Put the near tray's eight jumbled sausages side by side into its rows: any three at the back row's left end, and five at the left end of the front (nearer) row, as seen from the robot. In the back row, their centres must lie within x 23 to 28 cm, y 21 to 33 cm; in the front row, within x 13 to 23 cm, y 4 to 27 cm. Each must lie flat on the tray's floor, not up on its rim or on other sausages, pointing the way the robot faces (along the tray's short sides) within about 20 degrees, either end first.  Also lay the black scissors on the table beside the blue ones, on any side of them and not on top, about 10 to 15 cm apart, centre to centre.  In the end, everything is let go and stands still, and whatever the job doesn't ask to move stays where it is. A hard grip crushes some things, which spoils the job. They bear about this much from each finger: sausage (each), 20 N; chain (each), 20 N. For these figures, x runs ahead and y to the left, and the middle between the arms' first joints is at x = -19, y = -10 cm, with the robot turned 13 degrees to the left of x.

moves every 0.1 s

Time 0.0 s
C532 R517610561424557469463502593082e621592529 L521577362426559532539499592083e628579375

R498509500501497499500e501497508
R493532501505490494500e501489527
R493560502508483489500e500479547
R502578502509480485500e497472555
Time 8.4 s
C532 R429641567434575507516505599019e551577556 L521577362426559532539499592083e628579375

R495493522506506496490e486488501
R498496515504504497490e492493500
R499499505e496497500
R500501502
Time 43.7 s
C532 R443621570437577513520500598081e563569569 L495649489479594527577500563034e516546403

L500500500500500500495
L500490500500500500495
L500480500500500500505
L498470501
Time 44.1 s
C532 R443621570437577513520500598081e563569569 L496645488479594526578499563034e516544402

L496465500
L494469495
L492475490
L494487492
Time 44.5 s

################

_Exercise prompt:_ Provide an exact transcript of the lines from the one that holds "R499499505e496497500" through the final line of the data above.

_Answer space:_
R499499505e496497500
R500501502
Time 43.7 s
C532 R443621570437577513520500598081e563569569 L495649489479594527577500563034e516546403

L500500500500500500495
L500490500500500500495
L500480500500500500505
L498470501
Time 44.1 s
C532 R443621570437577513520500598081e563569569 L496645488479594526578499563034e516544402

L496465500
L494469495
L492475490
L494487492
Time 44.5 s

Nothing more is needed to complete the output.